Python steps (in `python-wrapper/`): `uv sync --group dev`, `maturin develop --release`, then `pdoc -d google -o …/site/python rust_data_processing`.
Java examples page: CI installs **Pandoc**, runs `pandoc docs/java/EXAMPLES.md -o site/java/examples.html` (see `.github/workflows/docs.yml`) with a small header stylesheet under `docs/landing/java-examples-pandoc-header.html`.
**Images:** Markdown included via `rust_data_processing.examples` lives in [`docs/python/README.md`](python/README.md) and may reference [`docs/images/`](images/) (for example the Phase 1 scope infographic). After pdoc runs, CI copies `docs/images/` into `site/python/images/` and `site/images/` so `../images/...` links work for both `python/examples.html` and `python/rust_data_processing/examples.html`.
The landing page is committed at [`landing/index.html`](landing/index.html) and copied to `site/index.html` during the assemble step.

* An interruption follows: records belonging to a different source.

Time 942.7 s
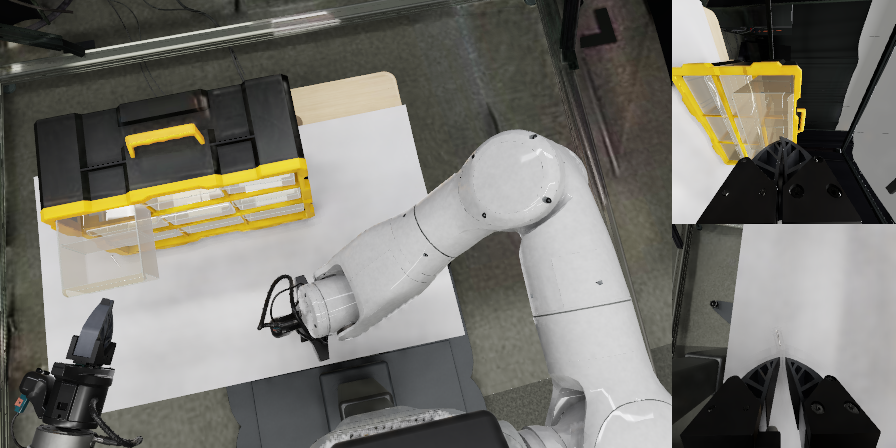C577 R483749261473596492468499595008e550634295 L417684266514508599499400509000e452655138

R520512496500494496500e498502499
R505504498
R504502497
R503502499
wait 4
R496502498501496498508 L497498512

## One-time GitHub Pages setup (maintainers)
1. Repo **Settings → Pages**.
2. Under **Build and deployment**, set **Source** to **GitHub Actions** (not “Deploy from a branch”).
3. Merge a workflow that deploys via `actions/deploy-pages` (already present in `docs.yml`). The first successful run on `main` publishes the site.
If Pages is not configured, the **Documentation** workflow should still go green for **build** jobs; **deploy** will fail until Settings are updated.
## Local builds
### Rust only (Windows / PowerShell)
```powershell
./scripts/build_docs.ps1
```
Output: `target/doc/` — open `target/doc/rust_data_processing/index.html`.
### Rust + Python site (mirror of CI)
```powershell
./scripts/build_docs.ps1 -All
```
Then:
- Rust: `target/doc/rust_data_processing/index.html`
- Python: `_site/python/index.html` (under repo root, created by the script)
- Java: `_site/java/examples.html` when **Pandoc** is on `PATH` (otherwise the script prints a skip warning)
### Manual Python pdoc (from `python-wrapper/`)
```bash
uv sync --group dev
uv run maturin develop --release
uv run pdoc -d google -o ../_site/python rust_data_processing
```
## Phase 3 (Panama JVM + Maven + Gradle + Kafka surfaces)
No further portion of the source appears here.